Der Weihnachtsmann auf dem Löwensenf

Seit Jahren bekommt meine Freiburgsekretärin aus irgendwelchen dubiosen Quellen einen Adventskalender. Früher waren diese durchaus einigermaßen liebevoll gemacht, die letzten Jahre aber herrschte Eintönigkeit vor. Einzig der Inhalt, Lindt Schokolade, war geschmacklich treffsicher.

Weihnachtsmann
Der Weihnachtsmann auf dem Löwensenf

Dieses Jahr zeigte sich, das Lindt auch nicht mehr das ist, was es einmal war. Jener Weihnachtsmann, Machwerk einer dunklen Fantasie, steckte ausgerechnet in der Kiste zum sechsten Dezember. Ist der Weihnachtsmann per se eine Verhohnepiepelung des Heiligen Nikolaus, so ist der schwarze Wicht eine Veräppelung des Weihnachtsmanns. Umgehend flog er am 6. Dezember auf den großen Sammelteller für Weihnachtssüßigkeiten und gammelte dort vor sich hin. Niemand wollte ihn, niemand beachtete ihn.

So hätte es bleiben können bis Ultimo, dann wäre er irgendwann einmal in der Biomülltonne entsorgt worden. Natürlich mit Alu drumherum.

Gestern Abend, meine Sekretärinnen deckten gerade den Abendbrottisch, geschah das Unfassbare. Unbemerkt von allen hatte der schwarze Weihnachtsmann den Abendbrottisch erklommen und, um sich mehr Größe zu verschaffen, auch noch das Senfglas erklettert.

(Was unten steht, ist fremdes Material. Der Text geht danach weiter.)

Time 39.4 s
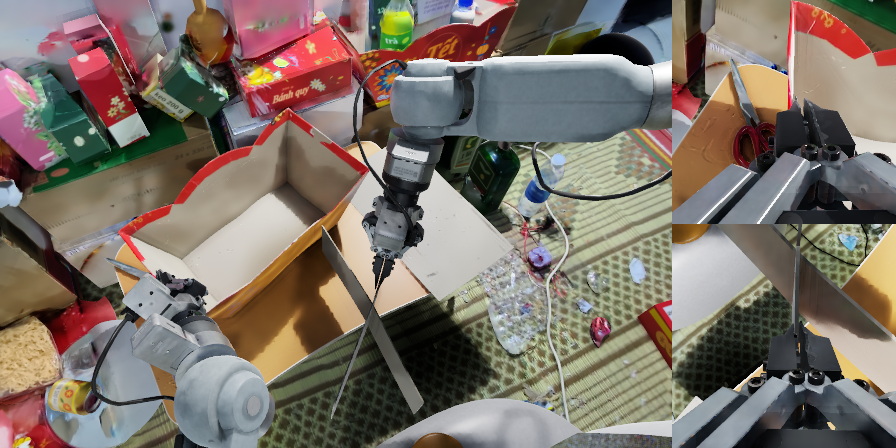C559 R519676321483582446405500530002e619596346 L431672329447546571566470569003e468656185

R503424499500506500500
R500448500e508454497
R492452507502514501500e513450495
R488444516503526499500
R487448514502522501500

Er fordere ab sofort mehr Beachtung, ließ er uns mit lauter Fistelstimme hören, ansonsten geschehe schreckliches. Meine Annisekretärin kam mir zuvor und wollte wissen, welche Art von Unheil uns widerfahren solle.

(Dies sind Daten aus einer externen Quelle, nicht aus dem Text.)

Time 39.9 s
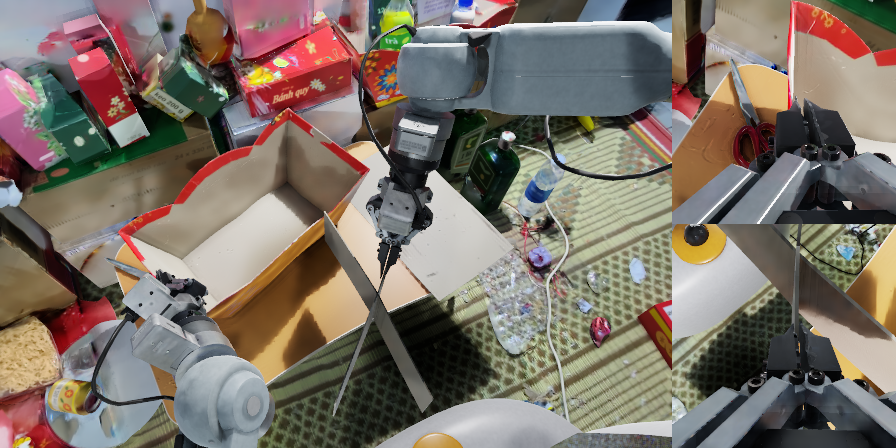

Die Antwort kam prompt. Er, der kleine schwarze Mann, wolle sich unverzüglich in den Senf stürzen (falls ihm jemand höflicherweise das Glas öffne) und damit den ganzen Senf ungenießbar machen. Wir würden dann schon sehen, was wir davon hätten, nämlich Streptokokken, Pneumokokken und Salmonellen.

Das gefiel mir, das kleine verhunzte Weihnachtsmännlein schien doch ein netter Kotzbrocken zu sein. Meine Annisekretärin war ähnlich erfreut wie ich und holte Luft, um die nächste Frage zu stellen, doch da langte aus dem Hintergrund schon meine Freiburgsekretärin zu und sagte mit einem Schluchzen in ihrer Stimme, „armer schwarzer Weihnachtsmann, du sollst nicht länger leiden“!


Und haste nicht gesehen, war der Weihnachtsmann entblättert und wanderte bar jeder biologischen Verseuchung in den Mund meiner Freiburgsekretärin.

„Bist du bescheuert“, entfuhr es meiner Annisekretärin, „warum hast Du das gemacht?“

Meine Freiburgsekretärin gestand, dass sie diesen dämlichen Weihnachtsmann schon seit einiger Zeit verspachteln wollte, es aber immer wieder hinaus gezögert habe, weil ihr das schwarze Kerlchen so leid tat.

Mitleidig schaute meine Annisekretärin meine Freiburgsekretärin an. Dann gestand sie, einen ganz spontanen Entschluss gefasst zu haben, der allerdings jetzt, mangels Weihnachtsmann, nicht mehr durchführbar war.

Nachdem ich den Plan meiner Annisekretärin gehört habe, musste ich feststellen, das meine Freiburgsekretärin gut daran getan hat, den Weihnachtsmann zu essen. Was, so wollte ich von meiner Annisekretärin wissen, denn daran so großartig sei, den Weihnachtsmann mit Senf zu füllen und dann samt Verpackung an die jaulende Tölle von oben zu verfüttern? Das sei doch Weihnachtsmannquälerei.

Dann schon lieber so wie es gekommen ist.